On questions of licensing for training data, IP issues here are currently a grey area — as the law hasn’t caught up with developments in AI (let alone generative AI). That means startups operating in the space have to consider whether to make the most of total legal freedom to do whatever they want (and hope expensive consequences don’t come clanging down on them in short order), or tread more carefully and thoughtfully. (Other startups in the space include the likes of Voice AI, Koe and ElevenLabs.)
Bosch claims Voicemod is taking the latter approach — using (paid) voice actors to build up data-sets to train and hone its AI models. If it wants to make use of some original content he says the team will go to the IP provider and negotiate — and figure out what kind of licensing terms they’d be up for. (The generative AI boom is also a crazy-thrilling time to be an IP lawyer, clearly.)
“We are basically pioneering here,” he adds. “So a lot of things are without laws yet so we were trying to stick to our values, basically, and try to do the right thing. That’s our approach on the data [side]. But yeah, you’re completely, right — there’s no ‘legal attachment’ to your voice, as of today… We own our fingerprint.
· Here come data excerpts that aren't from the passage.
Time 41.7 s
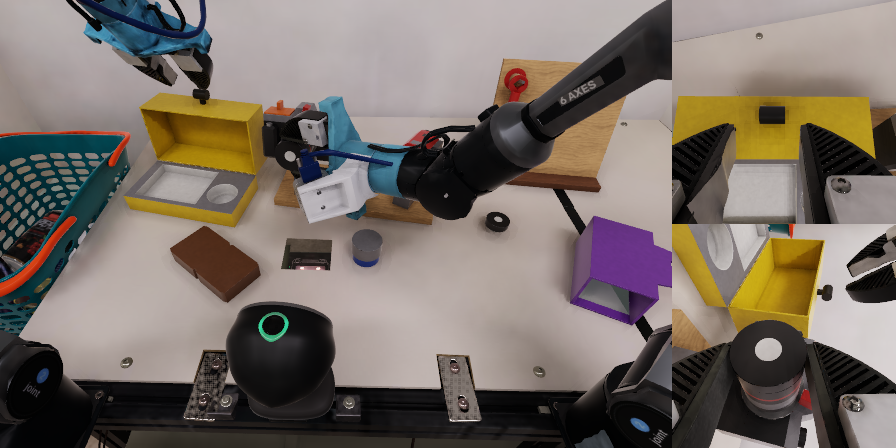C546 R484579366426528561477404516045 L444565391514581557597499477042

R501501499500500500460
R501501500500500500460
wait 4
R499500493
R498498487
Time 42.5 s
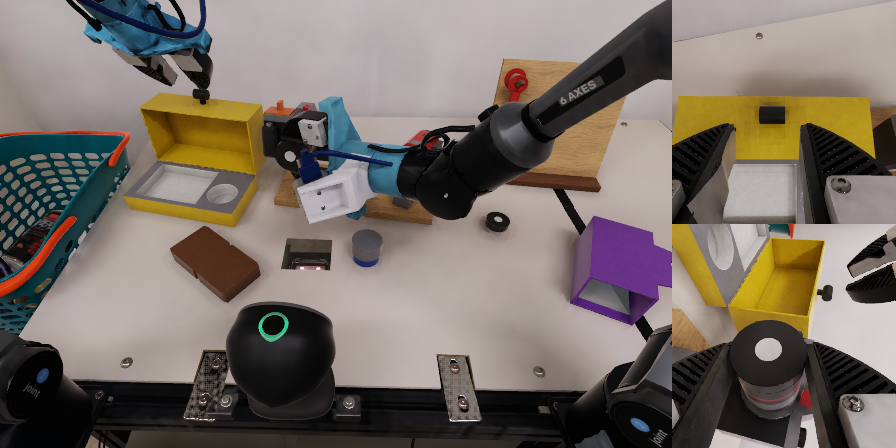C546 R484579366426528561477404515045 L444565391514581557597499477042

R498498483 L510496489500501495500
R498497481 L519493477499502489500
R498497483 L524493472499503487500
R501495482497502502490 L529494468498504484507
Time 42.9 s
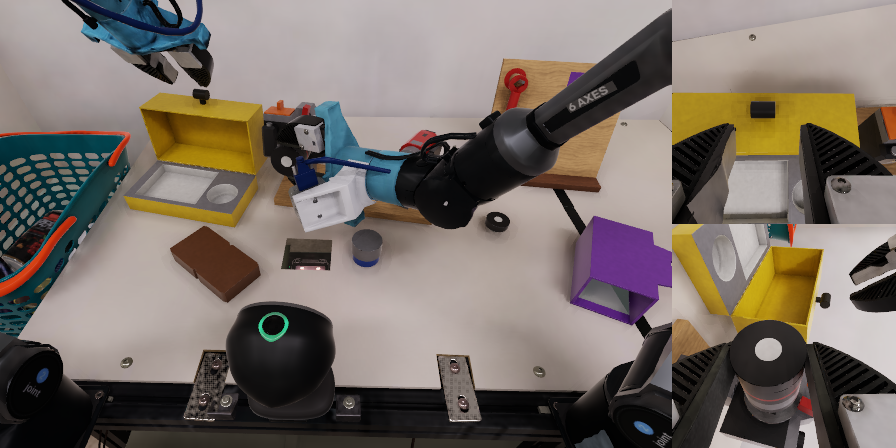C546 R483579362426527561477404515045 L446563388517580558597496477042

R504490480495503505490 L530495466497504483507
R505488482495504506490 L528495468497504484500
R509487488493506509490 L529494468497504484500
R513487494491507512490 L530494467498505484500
You don’t own, like, whatever the fingerprint of your voice [is]. As of today.
“It sounds a little bit like science fiction but maybe, in the future, we will ‘own’ something related to our voice.”
For the record, Bosch was talking to me with his actual voice. The company’s real-time voice-shifting technology doesn’t yet work over mobile. But he says that’s coming too. So buckle up: The synthesized future is gonna be a screaming wild ride.